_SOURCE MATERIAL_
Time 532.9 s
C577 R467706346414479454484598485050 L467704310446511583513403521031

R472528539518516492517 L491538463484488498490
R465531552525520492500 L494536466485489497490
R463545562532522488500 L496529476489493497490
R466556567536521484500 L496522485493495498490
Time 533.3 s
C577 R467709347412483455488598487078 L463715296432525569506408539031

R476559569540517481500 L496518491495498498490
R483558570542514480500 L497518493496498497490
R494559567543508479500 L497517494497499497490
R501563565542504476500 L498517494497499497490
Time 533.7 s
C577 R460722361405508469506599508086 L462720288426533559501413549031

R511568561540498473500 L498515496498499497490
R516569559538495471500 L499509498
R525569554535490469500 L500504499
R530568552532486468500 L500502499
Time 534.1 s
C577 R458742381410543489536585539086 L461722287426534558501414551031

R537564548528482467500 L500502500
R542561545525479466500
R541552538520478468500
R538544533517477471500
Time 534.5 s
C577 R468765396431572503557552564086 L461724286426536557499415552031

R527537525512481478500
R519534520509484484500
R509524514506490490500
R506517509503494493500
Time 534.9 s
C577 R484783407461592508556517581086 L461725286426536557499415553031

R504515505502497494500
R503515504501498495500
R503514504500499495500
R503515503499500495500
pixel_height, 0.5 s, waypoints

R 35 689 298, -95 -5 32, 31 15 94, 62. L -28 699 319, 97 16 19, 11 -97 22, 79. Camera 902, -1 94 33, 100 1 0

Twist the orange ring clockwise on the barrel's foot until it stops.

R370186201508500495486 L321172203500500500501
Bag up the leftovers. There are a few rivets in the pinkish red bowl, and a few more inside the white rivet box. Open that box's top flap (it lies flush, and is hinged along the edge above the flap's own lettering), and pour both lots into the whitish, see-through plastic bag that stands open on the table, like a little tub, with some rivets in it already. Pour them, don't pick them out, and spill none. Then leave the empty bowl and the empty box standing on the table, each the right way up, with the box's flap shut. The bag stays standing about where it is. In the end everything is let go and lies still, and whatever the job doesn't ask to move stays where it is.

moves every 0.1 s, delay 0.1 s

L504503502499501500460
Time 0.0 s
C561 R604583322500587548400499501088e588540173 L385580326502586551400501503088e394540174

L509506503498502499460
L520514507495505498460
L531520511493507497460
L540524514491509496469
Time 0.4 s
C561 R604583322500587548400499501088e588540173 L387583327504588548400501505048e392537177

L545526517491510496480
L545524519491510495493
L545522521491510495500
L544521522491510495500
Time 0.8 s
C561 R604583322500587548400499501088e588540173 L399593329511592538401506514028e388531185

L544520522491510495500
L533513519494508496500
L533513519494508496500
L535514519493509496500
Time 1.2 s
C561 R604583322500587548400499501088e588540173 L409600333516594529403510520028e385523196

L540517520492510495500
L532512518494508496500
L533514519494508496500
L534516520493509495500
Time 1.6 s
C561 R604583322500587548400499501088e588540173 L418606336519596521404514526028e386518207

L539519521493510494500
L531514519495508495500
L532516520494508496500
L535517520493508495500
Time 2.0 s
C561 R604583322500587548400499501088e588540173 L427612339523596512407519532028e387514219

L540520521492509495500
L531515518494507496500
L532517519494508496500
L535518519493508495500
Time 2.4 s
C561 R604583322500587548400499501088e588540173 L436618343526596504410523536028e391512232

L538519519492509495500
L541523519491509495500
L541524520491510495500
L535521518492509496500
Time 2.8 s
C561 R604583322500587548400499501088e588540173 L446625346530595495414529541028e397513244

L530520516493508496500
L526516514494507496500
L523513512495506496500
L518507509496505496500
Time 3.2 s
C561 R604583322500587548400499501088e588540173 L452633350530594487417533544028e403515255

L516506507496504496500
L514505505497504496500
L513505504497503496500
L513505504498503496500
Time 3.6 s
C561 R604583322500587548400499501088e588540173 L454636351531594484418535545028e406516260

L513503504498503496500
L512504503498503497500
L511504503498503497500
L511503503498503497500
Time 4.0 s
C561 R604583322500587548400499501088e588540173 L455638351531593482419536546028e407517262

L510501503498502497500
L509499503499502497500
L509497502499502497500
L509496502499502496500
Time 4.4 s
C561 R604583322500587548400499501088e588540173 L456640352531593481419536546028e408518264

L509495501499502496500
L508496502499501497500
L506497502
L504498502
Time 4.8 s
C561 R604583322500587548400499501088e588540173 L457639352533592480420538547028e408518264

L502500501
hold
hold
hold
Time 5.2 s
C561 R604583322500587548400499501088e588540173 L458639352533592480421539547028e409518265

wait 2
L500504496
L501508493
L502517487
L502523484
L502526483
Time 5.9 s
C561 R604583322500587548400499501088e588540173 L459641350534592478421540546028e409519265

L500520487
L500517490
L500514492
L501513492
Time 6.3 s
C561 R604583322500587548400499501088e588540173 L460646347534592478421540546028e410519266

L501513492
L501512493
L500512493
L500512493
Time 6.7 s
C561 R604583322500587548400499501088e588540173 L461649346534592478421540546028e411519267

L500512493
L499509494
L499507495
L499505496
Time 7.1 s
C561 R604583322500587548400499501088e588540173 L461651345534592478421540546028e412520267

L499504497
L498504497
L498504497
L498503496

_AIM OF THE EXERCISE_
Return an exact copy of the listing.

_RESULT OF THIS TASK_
Time 532.9 s
C577 R467706346414479454484598485050 L467704310446511583513403521031

R472528539518516492517 L491538463484488498490
R465531552525520492500 L494536466485489497490
R463545562532522488500 L496529476489493497490
R466556567536521484500 L496522485493495498490
Time 533.3 s
C577 R467709347412483455488598487078 L463715296432525569506408539031

R476559569540517481500 L496518491495498498490
R483558570542514480500 L497518493496498497490
R494559567543508479500 L497517494497499497490
R501563565542504476500 L498517494497499497490
Time 533.7 s
C577 R460722361405508469506599508086 L462720288426533559501413549031

R511568561540498473500 L498515496498499497490
R516569559538495471500 L499509498
R525569554535490469500 L500504499
R530568552532486468500 L500502499
Time 534.1 s
C577 R458742381410543489536585539086 L461722287426534558501414551031

R537564548528482467500 L500502500
R542561545525479466500
R541552538520478468500
R538544533517477471500
Time 534.5 s
C577 R468765396431572503557552564086 L461724286426536557499415552031

R527537525512481478500
R519534520509484484500
R509524514506490490500
R506517509503494493500
Time 534.9 s
C577 R484783407461592508556517581086 L461725286426536557499415553031

R504515505502497494500
R503515504501498495500
R503514504500499495500
R503515503499500495500
pixel_height, 0.5 s, waypoints

R 35 689 298, -95 -5 32, 31 15 94, 62. L -28 699 319, 97 16 19, 11 -97 22, 79. Camera 902, -1 94 33, 100 1 0

Twist the orange ring clockwise on the barrel's foot until it stops.

R370186201508500495486 L321172203500500500501
Bag up the leftovers. There are a few rivets in the pinkish red bowl, and a few more inside the white rivet box. Open that box's top flap (it lies flush, and is hinged along the edge above the flap's own lettering), and pour both lots into the whitish, see-through plastic bag that stands open on the table, like a little tub, with some rivets in it already. Pour them, don't pick them out, and spill none. Then leave the empty bowl and the empty box standing on the table, each the right way up, with the box's flap shut. The bag stays standing about where it is. In the end everything is let go and lies still, and whatever the job doesn't ask to move stays where it is.

moves every 0.1 s, delay 0.1 s

L504503502499501500460
Time 0.0 s
C561 R604583322500587548400499501088e588540173 L385580326502586551400501503088e394540174

L509506503498502499460
L520514507495505498460
L531520511493507497460
L540524514491509496469
Time 0.4 s
C561 R604583322500587548400499501088e588540173 L387583327504588548400501505048e392537177

L545526517491510496480
L545524519491510495493
L545522521491510495500
L544521522491510495500
Time 0.8 s
C561 R604583322500587548400499501088e588540173 L399593329511592538401506514028e388531185

L544520522491510495500
L533513519494508496500
L533513519494508496500
L535514519493509496500
Time 1.2 s
C561 R604583322500587548400499501088e588540173 L409600333516594529403510520028e385523196

L540517520492510495500
L532512518494508496500
L533514519494508496500
L534516520493509495500
Time 1.6 s
C561 R604583322500587548400499501088e588540173 L418606336519596521404514526028e386518207

L539519521493510494500
L531514519495508495500
L532516520494508496500
L535517520493508495500
Time 2.0 s
C561 R604583322500587548400499501088e588540173 L427612339523596512407519532028e387514219

L540520521492509495500
L531515518494507496500
L532517519494508496500
L535518519493508495500
Time 2.4 s
C561 R604583322500587548400499501088e588540173 L436618343526596504410523536028e391512232

L538519519492509495500
L541523519491509495500
L541524520491510495500
L535521518492509496500
Time 2.8 s
C561 R604583322500587548400499501088e588540173 L446625346530595495414529541028e397513244

L530520516493508496500
L526516514494507496500
L523513512495506496500
L518507509496505496500
Time 3.2 s
C561 R604583322500587548400499501088e588540173 L452633350530594487417533544028e403515255

L516506507496504496500
L514505505497504496500
L513505504497503496500
L513505504498503496500
Time 3.6 s
C561 R604583322500587548400499501088e588540173 L454636351531594484418535545028e406516260

L513503504498503496500
L512504503498503497500
L511504503498503497500
L511503503498503497500
Time 4.0 s
C561 R604583322500587548400499501088e588540173 L455638351531593482419536546028e407517262

L510501503498502497500
L509499503499502497500
L509497502499502497500
L509496502499502496500
Time 4.4 s
C561 R604583322500587548400499501088e588540173 L456640352531593481419536546028e408518264

L509495501499502496500
L508496502499501497500
L506497502
L504498502
Time 4.8 s
C561 R604583322500587548400499501088e588540173 L457639352533592480420538547028e408518264

L502500501
hold
hold
hold
Time 5.2 s
C561 R604583322500587548400499501088e588540173 L458639352533592480421539547028e409518265

wait 2
L500504496
L501508493
L502517487
L502523484
L502526483
Time 5.9 s
C561 R604583322500587548400499501088e588540173 L459641350534592478421540546028e409519265

L500520487
L500517490
L500514492
L501513492
Time 6.3 s
C561 R604583322500587548400499501088e588540173 L460646347534592478421540546028e410519266

L501513492
L501512493
L500512493
L500512493
Time 6.7 s
C561 R604583322500587548400499501088e588540173 L461649346534592478421540546028e411519267

L500512493
L499509494
L499507495
L499505496
Time 7.1 s
C561 R604583322500587548400499501088e588540173 L461651345534592478421540546028e412520267

L499504497
L498504497
L498504497
L498503496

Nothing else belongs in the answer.